The stone has a movement which can be resolved in a horizontal and vertical movement.

The vertical component of movement consists a continuously accelerating movement starting at 0 and accelerating at 9.81 m/s^2.

The stone hits the water surface when it has travelled 62 m vertically.

We know: t = (2s/a)^(1/2)

where t = time of travel, s = distance travelled, and a = acceleration.

Therefore: t = (2*62/9.81)^(1/2) = 3.5553 s (approximately)
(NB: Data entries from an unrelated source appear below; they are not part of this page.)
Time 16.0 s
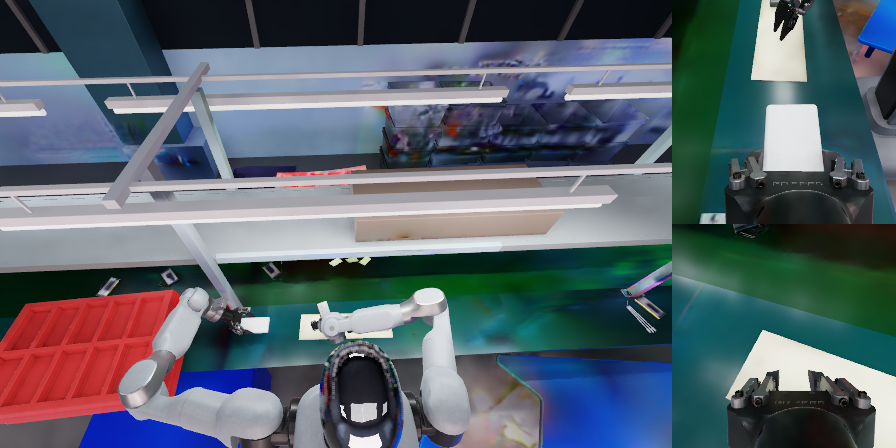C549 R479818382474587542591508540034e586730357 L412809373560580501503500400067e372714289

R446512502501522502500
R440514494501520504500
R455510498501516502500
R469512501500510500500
Vertical component of speed of the stone then it hits the water

= a*t = 9.81*3.5553 = 34.8774 m/s

Speed of the stone when it hits the water =

= [(horizontal component of speed)^2 + (vertical component of speed)^2]^1/2

= (34.8774^2 + 14^2)^1/2 = 37.5824 m/s (approximately)

Answer:

The stone takes 3.5553 s to fall to water.

The stone strikes the water with sped of 37.5824 m/s.

neela's profile pic

neela | High School Teacher | (Level 3) Valedictorian

Posted on

We assume the speed imparted to the stone is horizontal direction andso 14m/s is the horizontal velocity of the stone.The depth of the cliff is 62m.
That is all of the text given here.